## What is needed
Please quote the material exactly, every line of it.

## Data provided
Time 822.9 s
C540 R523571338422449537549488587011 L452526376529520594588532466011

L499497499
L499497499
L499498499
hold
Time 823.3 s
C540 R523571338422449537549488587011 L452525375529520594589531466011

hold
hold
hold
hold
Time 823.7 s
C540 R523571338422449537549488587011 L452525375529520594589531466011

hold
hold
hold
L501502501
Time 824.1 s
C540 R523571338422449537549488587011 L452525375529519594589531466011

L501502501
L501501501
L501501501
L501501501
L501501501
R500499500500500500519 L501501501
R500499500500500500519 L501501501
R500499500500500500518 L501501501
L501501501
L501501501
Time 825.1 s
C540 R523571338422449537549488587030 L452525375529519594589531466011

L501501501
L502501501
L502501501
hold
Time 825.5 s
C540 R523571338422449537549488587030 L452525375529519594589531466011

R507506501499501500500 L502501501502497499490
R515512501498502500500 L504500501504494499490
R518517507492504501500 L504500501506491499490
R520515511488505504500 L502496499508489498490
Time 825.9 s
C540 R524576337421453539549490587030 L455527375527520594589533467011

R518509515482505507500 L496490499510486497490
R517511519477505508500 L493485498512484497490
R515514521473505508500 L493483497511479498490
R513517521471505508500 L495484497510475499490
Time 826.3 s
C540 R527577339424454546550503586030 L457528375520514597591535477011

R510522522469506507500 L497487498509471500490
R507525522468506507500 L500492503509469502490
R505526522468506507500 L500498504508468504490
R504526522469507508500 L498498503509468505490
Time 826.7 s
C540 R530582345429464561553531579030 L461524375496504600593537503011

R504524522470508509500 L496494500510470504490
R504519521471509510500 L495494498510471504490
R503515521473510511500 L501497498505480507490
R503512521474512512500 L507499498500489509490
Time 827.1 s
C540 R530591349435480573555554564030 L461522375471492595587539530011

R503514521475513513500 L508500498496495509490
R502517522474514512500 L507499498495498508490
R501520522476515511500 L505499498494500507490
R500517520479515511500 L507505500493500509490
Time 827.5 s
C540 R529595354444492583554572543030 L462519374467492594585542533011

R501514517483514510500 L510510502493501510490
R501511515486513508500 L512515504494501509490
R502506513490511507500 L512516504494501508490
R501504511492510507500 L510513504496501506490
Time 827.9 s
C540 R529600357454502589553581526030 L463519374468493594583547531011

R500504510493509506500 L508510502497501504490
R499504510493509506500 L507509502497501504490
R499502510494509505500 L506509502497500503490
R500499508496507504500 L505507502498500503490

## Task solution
Time 822.9 s
C540 R523571338422449537549488587011 L452526376529520594588532466011

L499497499
L499497499
L499498499
hold
Time 823.3 s
C540 R523571338422449537549488587011 L452525375529520594589531466011

hold
hold
hold
hold
Time 823.7 s
C540 R523571338422449537549488587011 L452525375529520594589531466011

hold
hold
hold
L501502501
Time 824.1 s
C540 R523571338422449537549488587011 L452525375529519594589531466011

L501502501
L501501501
L501501501
L501501501
L501501501
R500499500500500500519 L501501501
R500499500500500500519 L501501501
R500499500500500500518 L501501501
L501501501
L501501501
Time 825.1 s
C540 R523571338422449537549488587030 L452525375529519594589531466011

L501501501
L502501501
L502501501
hold
Time 825.5 s
C540 R523571338422449537549488587030 L452525375529519594589531466011

R507506501499501500500 L502501501502497499490
R515512501498502500500 L504500501504494499490
R518517507492504501500 L504500501506491499490
R520515511488505504500 L502496499508489498490
Time 825.9 s
C540 R524576337421453539549490587030 L455527375527520594589533467011

R518509515482505507500 L496490499510486497490
R517511519477505508500 L493485498512484497490
R515514521473505508500 L493483497511479498490
R513517521471505508500 L495484497510475499490
Time 826.3 s
C540 R527577339424454546550503586030 L457528375520514597591535477011

R510522522469506507500 L497487498509471500490
R507525522468506507500 L500492503509469502490
R505526522468506507500 L500498504508468504490
R504526522469507508500 L498498503509468505490
Time 826.7 s
C540 R530582345429464561553531579030 L461524375496504600593537503011

R504524522470508509500 L496494500510470504490
R504519521471509510500 L495494498510471504490
R503515521473510511500 L501497498505480507490
R503512521474512512500 L507499498500489509490
Time 827.1 s
C540 R530591349435480573555554564030 L461522375471492595587539530011

R503514521475513513500 L508500498496495509490
R502517522474514512500 L507499498495498508490
R501520522476515511500 L505499498494500507490
R500517520479515511500 L507505500493500509490
Time 827.5 s
C540 R529595354444492583554572543030 L462519374467492594585542533011

R501514517483514510500 L510510502493501510490
R501511515486513508500 L512515504494501509490
R502506513490511507500 L512516504494501508490
R501504511492510507500 L510513504496501506490
Time 827.9 s
C540 R529600357454502589553581526030 L463519374468493594583547531011

R500504510493509506500 L508510502497501504490
R499504510493509506500 L507509502497501504490
R499502510494509505500 L506509502497500503490
R500499508496507504500 L505507502498500503490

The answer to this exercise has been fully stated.